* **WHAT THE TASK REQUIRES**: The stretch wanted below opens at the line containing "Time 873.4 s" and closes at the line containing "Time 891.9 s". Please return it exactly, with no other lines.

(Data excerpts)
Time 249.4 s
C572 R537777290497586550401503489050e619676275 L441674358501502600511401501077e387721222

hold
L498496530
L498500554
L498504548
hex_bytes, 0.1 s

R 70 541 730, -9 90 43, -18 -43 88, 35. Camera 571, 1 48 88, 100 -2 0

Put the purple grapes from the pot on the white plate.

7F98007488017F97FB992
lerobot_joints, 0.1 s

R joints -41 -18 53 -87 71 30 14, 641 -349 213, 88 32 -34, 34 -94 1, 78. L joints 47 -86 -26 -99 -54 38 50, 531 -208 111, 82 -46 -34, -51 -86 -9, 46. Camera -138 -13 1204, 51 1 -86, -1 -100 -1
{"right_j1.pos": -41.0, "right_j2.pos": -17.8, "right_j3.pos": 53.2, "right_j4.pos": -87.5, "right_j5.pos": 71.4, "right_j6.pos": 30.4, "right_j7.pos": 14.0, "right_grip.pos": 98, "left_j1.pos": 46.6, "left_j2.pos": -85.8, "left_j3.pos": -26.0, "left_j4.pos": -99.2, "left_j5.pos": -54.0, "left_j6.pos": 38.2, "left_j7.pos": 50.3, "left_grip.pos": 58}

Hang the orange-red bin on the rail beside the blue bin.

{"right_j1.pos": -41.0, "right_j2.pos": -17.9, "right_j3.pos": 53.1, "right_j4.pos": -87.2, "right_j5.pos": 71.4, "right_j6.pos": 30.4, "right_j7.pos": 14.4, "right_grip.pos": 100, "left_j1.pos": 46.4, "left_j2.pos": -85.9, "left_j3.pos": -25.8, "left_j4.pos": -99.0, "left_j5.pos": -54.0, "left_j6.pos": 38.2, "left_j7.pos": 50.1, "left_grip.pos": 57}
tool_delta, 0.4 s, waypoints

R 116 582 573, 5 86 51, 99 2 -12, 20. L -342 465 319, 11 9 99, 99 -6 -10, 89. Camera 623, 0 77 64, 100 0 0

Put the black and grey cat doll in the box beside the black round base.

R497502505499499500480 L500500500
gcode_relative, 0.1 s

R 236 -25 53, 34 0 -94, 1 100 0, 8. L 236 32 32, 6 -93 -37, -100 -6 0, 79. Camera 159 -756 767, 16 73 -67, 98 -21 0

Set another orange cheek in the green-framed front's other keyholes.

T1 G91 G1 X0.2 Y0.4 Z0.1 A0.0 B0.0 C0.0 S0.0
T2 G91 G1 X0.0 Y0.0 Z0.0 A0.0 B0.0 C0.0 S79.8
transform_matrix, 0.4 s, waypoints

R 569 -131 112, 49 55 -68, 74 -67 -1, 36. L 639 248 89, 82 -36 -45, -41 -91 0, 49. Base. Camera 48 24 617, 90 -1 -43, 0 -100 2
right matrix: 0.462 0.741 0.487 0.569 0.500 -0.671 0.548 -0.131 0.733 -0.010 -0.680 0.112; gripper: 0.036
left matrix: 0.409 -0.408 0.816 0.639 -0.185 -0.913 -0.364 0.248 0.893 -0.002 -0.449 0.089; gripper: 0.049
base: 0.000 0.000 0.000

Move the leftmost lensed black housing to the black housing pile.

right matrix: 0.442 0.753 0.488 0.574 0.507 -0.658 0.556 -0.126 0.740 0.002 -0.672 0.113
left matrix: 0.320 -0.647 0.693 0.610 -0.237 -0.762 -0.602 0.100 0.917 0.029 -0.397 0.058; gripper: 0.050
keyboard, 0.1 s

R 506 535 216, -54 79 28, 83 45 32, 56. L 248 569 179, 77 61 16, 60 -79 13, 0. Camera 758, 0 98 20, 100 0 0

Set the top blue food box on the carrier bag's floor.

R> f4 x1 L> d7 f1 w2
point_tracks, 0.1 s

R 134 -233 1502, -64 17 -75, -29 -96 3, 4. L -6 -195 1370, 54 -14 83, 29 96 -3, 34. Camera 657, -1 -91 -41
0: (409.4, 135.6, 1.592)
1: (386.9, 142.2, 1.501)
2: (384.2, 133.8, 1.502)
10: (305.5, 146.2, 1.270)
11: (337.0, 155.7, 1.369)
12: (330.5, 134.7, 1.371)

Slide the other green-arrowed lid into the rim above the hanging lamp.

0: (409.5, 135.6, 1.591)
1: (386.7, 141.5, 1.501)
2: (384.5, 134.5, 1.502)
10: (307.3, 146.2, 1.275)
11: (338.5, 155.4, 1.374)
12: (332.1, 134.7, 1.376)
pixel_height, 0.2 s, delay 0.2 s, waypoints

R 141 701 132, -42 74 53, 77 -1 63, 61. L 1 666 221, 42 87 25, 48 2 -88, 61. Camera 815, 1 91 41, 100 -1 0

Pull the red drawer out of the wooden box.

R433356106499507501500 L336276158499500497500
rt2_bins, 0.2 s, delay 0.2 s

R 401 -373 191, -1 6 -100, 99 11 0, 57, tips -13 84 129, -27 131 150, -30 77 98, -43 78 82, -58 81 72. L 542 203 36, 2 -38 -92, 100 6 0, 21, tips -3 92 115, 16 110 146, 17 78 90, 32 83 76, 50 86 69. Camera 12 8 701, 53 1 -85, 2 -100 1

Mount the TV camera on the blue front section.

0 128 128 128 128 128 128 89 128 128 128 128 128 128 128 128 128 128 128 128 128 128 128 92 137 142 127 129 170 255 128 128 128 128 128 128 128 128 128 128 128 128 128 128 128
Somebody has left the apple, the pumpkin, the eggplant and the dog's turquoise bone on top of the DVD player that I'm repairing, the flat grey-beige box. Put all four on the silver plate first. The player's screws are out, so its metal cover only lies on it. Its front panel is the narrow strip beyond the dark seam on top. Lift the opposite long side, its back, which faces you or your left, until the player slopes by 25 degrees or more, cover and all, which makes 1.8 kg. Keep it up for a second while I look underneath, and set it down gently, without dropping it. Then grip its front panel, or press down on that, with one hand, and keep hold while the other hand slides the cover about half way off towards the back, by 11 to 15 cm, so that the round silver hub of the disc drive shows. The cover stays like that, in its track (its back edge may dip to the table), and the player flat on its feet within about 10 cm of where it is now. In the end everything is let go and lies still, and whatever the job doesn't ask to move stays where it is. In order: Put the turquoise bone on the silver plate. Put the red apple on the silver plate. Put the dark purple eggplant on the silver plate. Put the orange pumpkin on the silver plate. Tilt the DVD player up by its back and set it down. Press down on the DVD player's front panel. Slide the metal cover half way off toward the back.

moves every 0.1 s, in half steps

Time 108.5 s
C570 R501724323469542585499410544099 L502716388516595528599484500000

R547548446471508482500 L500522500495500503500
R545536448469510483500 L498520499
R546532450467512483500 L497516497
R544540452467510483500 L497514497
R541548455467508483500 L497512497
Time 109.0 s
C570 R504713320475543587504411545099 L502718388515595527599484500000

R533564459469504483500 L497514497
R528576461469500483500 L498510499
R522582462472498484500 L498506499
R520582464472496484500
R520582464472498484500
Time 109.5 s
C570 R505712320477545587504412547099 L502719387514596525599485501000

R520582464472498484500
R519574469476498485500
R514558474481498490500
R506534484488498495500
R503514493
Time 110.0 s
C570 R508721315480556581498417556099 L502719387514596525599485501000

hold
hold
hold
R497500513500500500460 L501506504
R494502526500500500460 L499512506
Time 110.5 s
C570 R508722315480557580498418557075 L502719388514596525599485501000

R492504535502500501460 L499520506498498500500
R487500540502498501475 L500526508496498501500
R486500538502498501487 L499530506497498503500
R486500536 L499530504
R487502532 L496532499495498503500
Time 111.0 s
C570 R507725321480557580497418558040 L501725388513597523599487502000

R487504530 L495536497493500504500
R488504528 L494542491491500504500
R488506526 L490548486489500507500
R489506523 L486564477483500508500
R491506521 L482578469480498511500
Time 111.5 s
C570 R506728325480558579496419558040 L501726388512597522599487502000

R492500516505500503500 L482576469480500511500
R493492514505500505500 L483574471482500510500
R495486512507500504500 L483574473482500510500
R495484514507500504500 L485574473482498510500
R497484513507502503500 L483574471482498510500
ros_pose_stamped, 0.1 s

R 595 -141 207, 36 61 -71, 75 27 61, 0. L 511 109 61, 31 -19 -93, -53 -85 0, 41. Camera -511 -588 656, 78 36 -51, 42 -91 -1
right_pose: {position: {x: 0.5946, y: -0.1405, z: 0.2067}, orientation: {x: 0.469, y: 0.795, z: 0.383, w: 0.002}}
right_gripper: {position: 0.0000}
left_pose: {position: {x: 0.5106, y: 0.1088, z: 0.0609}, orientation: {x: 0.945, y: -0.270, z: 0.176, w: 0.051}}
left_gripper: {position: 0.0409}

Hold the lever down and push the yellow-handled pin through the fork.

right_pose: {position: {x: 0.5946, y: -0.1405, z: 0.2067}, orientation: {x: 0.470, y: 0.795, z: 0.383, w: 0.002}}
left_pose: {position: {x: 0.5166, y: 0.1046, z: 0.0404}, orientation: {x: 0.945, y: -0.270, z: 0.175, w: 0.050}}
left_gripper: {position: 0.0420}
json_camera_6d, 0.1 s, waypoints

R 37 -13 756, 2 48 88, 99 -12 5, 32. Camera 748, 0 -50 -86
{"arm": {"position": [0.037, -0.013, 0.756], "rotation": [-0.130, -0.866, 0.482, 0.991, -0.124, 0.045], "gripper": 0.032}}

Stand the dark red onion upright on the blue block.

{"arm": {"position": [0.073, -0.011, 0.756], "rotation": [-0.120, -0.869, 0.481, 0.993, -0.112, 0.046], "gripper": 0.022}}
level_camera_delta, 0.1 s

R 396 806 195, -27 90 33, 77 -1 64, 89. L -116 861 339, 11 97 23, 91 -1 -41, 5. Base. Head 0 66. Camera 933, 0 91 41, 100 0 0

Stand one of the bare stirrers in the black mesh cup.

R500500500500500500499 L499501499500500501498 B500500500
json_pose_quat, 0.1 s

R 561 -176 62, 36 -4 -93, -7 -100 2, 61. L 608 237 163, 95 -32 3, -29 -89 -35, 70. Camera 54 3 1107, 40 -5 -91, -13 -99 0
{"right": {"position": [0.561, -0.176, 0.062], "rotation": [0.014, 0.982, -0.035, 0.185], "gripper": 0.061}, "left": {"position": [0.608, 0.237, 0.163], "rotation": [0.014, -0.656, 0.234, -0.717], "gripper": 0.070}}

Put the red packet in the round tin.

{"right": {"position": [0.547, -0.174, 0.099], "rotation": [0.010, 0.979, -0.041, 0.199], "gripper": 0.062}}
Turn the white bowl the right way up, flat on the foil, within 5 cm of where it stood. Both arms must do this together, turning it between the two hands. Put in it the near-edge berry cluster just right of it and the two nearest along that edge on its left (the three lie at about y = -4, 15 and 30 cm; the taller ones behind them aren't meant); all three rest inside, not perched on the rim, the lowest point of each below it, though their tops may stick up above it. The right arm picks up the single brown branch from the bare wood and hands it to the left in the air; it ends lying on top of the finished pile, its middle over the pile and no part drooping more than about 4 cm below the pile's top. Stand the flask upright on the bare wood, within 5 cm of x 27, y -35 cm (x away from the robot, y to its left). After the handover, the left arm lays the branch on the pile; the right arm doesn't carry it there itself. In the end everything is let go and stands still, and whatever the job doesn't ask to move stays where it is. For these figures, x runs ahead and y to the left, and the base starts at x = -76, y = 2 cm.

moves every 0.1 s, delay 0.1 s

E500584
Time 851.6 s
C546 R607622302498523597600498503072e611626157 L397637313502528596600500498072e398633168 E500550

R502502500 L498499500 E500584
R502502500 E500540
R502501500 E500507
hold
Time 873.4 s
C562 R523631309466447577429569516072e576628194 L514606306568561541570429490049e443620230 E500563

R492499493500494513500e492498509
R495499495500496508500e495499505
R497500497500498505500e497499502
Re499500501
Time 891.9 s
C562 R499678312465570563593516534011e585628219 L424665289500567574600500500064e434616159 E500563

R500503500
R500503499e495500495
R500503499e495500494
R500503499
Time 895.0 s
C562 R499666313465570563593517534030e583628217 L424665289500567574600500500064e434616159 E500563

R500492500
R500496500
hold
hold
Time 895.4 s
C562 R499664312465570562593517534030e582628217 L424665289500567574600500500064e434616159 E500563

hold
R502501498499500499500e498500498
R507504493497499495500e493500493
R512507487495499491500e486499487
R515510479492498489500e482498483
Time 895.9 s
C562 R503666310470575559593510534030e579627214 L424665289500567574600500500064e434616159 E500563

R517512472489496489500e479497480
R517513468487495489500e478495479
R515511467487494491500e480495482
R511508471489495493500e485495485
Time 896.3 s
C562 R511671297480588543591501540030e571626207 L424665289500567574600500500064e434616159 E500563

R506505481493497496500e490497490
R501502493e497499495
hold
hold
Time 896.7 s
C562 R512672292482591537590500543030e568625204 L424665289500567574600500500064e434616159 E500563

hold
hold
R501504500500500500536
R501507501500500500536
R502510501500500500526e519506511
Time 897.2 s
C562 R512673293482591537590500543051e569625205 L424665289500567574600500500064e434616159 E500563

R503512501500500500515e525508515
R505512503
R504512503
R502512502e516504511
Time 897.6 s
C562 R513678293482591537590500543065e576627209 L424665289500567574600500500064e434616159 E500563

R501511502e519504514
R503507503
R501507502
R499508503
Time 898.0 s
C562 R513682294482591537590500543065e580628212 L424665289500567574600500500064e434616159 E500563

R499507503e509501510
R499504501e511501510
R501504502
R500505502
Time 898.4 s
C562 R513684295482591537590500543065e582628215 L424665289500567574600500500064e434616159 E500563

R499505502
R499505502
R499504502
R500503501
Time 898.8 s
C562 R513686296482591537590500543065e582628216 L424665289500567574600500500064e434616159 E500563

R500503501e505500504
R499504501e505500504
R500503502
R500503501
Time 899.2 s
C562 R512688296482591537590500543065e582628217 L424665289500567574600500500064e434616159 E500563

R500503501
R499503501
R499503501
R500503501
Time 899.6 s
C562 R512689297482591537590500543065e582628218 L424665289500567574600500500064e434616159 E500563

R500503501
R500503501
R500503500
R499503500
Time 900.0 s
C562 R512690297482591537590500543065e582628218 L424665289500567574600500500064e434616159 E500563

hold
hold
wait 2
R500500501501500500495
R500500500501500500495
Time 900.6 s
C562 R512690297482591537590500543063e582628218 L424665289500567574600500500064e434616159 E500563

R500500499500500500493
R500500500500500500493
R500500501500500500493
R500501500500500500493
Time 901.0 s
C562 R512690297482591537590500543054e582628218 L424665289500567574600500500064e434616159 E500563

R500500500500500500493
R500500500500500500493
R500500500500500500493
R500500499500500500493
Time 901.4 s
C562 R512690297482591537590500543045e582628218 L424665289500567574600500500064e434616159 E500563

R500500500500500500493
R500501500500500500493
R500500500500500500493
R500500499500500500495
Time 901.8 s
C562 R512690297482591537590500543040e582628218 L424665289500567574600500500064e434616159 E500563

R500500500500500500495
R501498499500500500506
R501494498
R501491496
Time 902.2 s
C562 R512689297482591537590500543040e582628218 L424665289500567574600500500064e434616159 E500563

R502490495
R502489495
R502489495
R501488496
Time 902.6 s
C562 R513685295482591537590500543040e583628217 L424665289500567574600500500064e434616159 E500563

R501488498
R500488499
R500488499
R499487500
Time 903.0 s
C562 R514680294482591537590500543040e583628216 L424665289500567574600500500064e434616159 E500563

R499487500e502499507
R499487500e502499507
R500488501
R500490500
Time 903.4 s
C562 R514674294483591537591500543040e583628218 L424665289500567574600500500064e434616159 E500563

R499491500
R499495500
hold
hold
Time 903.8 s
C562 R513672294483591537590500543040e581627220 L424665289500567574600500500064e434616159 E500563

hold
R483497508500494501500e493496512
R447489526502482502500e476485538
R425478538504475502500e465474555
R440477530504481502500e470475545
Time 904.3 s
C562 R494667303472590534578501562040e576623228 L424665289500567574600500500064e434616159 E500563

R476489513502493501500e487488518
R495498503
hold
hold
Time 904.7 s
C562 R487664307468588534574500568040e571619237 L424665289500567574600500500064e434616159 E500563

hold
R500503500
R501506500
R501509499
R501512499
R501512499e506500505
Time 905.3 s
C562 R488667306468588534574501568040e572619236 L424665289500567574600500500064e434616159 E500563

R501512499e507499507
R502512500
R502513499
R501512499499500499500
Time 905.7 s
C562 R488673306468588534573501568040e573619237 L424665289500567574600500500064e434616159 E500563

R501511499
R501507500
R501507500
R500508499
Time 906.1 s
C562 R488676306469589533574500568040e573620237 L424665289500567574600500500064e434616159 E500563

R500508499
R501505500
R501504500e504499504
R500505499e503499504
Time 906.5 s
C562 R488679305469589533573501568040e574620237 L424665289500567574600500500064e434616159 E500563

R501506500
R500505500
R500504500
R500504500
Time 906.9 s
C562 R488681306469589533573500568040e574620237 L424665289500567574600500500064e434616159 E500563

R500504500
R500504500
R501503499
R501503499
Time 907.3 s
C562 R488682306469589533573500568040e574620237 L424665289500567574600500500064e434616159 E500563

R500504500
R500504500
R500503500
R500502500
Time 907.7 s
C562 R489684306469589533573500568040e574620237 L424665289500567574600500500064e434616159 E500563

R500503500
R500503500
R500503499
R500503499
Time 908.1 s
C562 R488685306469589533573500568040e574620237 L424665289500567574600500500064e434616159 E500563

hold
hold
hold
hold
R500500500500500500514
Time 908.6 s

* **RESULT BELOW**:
Time 873.4 s
C562 R523631309466447577429569516072e576628194 L514606306568561541570429490049e443620230 E500563

R492499493500494513500e492498509
R495499495500496508500e495499505
R497500497500498505500e497499502
Re499500501
Time 891.9 s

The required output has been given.